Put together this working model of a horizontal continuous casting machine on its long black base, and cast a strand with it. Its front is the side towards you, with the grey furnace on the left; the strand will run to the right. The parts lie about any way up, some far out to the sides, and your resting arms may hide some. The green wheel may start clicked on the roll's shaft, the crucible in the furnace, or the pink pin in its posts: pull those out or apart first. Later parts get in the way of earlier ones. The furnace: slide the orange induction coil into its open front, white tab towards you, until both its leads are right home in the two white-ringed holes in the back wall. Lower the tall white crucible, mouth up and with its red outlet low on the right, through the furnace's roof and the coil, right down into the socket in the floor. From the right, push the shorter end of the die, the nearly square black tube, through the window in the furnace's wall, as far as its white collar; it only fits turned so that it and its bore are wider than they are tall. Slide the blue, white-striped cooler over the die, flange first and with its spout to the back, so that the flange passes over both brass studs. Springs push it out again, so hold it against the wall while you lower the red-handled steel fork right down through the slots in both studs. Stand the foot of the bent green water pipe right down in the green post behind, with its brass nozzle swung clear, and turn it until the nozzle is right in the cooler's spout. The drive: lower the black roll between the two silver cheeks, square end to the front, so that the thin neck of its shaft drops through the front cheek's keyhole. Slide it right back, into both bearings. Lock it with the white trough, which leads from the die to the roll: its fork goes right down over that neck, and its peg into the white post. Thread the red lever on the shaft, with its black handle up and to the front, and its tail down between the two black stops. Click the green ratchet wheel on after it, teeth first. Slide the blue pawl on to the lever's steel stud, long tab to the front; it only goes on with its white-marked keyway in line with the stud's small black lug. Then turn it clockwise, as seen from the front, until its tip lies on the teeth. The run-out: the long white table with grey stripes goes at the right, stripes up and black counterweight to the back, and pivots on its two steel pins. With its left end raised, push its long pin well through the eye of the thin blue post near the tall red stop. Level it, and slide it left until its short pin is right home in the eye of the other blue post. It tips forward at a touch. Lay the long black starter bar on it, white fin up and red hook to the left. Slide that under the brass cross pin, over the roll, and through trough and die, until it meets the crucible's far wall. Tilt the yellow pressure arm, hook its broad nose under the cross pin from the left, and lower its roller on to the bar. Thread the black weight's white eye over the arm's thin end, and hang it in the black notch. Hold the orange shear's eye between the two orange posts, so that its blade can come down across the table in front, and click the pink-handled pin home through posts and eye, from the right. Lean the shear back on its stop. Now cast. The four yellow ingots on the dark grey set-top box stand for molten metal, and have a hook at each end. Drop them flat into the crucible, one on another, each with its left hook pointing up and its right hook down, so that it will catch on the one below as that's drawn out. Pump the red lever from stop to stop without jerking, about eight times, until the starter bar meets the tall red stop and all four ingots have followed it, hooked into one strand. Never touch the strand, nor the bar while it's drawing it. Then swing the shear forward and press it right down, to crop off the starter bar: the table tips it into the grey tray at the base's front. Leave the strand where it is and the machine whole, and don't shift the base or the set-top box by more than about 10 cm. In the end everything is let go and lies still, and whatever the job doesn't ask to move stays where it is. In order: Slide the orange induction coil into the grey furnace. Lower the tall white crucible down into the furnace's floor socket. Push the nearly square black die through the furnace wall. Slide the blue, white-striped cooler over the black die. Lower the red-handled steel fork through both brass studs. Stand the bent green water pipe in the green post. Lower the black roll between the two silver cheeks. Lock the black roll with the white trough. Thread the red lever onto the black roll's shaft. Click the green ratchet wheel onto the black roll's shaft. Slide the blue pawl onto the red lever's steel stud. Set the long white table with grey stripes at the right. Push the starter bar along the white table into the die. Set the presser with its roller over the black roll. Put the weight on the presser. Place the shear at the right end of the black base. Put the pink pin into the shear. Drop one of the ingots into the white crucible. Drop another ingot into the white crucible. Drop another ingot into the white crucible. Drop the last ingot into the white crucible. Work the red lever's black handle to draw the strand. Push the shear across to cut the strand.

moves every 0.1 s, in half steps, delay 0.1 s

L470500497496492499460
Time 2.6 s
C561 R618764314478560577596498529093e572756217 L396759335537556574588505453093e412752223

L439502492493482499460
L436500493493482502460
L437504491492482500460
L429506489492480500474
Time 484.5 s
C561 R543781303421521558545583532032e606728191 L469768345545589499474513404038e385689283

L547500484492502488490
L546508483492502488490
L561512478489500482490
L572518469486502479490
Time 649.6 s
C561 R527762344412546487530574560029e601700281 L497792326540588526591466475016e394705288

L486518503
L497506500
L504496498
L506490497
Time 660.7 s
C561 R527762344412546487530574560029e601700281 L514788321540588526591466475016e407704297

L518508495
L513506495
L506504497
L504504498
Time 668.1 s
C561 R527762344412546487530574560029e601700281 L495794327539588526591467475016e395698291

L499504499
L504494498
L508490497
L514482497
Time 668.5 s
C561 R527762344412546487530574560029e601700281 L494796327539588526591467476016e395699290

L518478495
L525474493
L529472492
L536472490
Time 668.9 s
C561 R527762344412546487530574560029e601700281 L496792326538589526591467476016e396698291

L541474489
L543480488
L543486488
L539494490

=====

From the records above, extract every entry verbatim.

Put together this working model of a horizontal continuous casting machine on its long black base, and cast a strand with it. Its front is the side towards you, with the grey furnace on the left; the strand will run to the right. The parts lie about any way up, some far out to the sides, and your resting arms may hide some. The green wheel may start clicked on the roll's shaft, the crucible in the furnace, or the pink pin in its posts: pull those out or apart first. Later parts get in the way of earlier ones. The furnace: slide the orange induction coil into its open front, white tab towards you, until both its leads are right home in the two white-ringed holes in the back wall. Lower the tall white crucible, mouth up and with its red outlet low on the right, through the furnace's roof and the coil, right down into the socket in the floor. From the right, push the shorter end of the die, the nearly square black tube, through the window in the furnace's wall, as far as its white collar; it only fits turned so that it and its bore are wider than they are tall. Slide the blue, white-striped cooler over the die, flange first and with its spout to the back, so that the flange passes over both brass studs. Springs push it out again, so hold it against the wall while you lower the red-handled steel fork right down through the slots in both studs. Stand the foot of the bent green water pipe right down in the green post behind, with its brass nozzle swung clear, and turn it until the nozzle is right in the cooler's spout. The drive: lower the black roll between the two silver cheeks, square end to the front, so that the thin neck of its shaft drops through the front cheek's keyhole. Slide it right back, into both bearings. Lock it with the white trough, which leads from the die to the roll: its fork goes right down over that neck, and its peg into the white post. Thread the red lever on the shaft, with its black handle up and to the front, and its tail down between the two black stops. Click the green ratchet wheel on after it, teeth first. Slide the blue pawl on to the lever's steel stud, long tab to the front; it only goes on with its white-marked keyway in line with the stud's small black lug. Then turn it clockwise, as seen from the front, until its tip lies on the teeth. The run-out: the long white table with grey stripes goes at the right, stripes up and black counterweight to the back, and pivots on its two steel pins. With its left end raised, push its long pin well through the eye of the thin blue post near the tall red stop. Level it, and slide it left until its short pin is right home in the eye of the other blue post. It tips forward at a touch. Lay the long black starter bar on it, white fin up and red hook to the left. Slide that under the brass cross pin, over the roll, and through trough and die, until it meets the crucible's far wall. Tilt the yellow pressure arm, hook its broad nose under the cross pin from the left, and lower its roller on to the bar. Thread the black weight's white eye over the arm's thin end, and hang it in the black notch. Hold the orange shear's eye between the two orange posts, so that its blade can come down across the table in front, and click the pink-handled pin home through posts and eye, from the right. Lean the shear back on its stop. Now cast. The four yellow ingots on the dark grey set-top box stand for molten metal, and have a hook at each end. Drop them flat into the crucible, one on another, each with its left hook pointing up and its right hook down, so that it will catch on the one below as that's drawn out. Pump the red lever from stop to stop without jerking, about eight times, until the starter bar meets the tall red stop and all four ingots have followed it, hooked into one strand. Never touch the strand, nor the bar while it's drawing it. Then swing the shear forward and press it right down, to crop off the starter bar: the table tips it into the grey tray at the base's front. Leave the strand where it is and the machine whole, and don't shift the base or the set-top box by more than about 10 cm. In the end everything is let go and lies still, and whatever the job doesn't ask to move stays where it is. In order: Slide the orange induction coil into the grey furnace. Lower the tall white crucible down into the furnace's floor socket. Push the nearly square black die through the furnace wall. Slide the blue, white-striped cooler over the black die. Lower the red-handled steel fork through both brass studs. Stand the bent green water pipe in the green post. Lower the black roll between the two silver cheeks. Lock the black roll with the white trough. Thread the red lever onto the black roll's shaft. Click the green ratchet wheel onto the black roll's shaft. Slide the blue pawl onto the red lever's steel stud. Set the long white table with grey stripes at the right. Push the starter bar along the white table into the die. Set the presser with its roller over the black roll. Put the weight on the presser. Place the shear at the right end of the black base. Put the pink pin into the shear. Drop one of the ingots into the white crucible. Drop another ingot into the white crucible. Drop another ingot into the white crucible. Drop the last ingot into the white crucible. Work the red lever's black handle to draw the strand. Push the shear across to cut the strand.

moves every 0.1 s, in half steps, delay 0.1 s

L470500497496492499460
Time 2.6 s
C561 R618764314478560577596498529093e572756217 L396759335537556574588505453093e412752223

L439502492493482499460
L436500493493482502460
L437504491492482500460
L429506489492480500474
Time 484.5 s
C561 R543781303421521558545583532032e606728191 L469768345545589499474513404038e385689283

L547500484492502488490
L546508483492502488490
L561512478489500482490
L572518469486502479490
Time 649.6 s
C561 R527762344412546487530574560029e601700281 L497792326540588526591466475016e394705288

L486518503
L497506500
L504496498
L506490497
Time 660.7 s
C561 R527762344412546487530574560029e601700281 L514788321540588526591466475016e407704297

L518508495
L513506495
L506504497
L504504498
Time 668.1 s
C561 R527762344412546487530574560029e601700281 L495794327539588526591467475016e395698291

L499504499
L504494498
L508490497
L514482497
Time 668.5 s
C561 R527762344412546487530574560029e601700281 L494796327539588526591467476016e395699290

L518478495
L525474493
L529472492
L536472490
Time 668.9 s
C561 R527762344412546487530574560029e601700281 L496792326538589526591467476016e396698291

L541474489
L543480488
L543486488
L539494490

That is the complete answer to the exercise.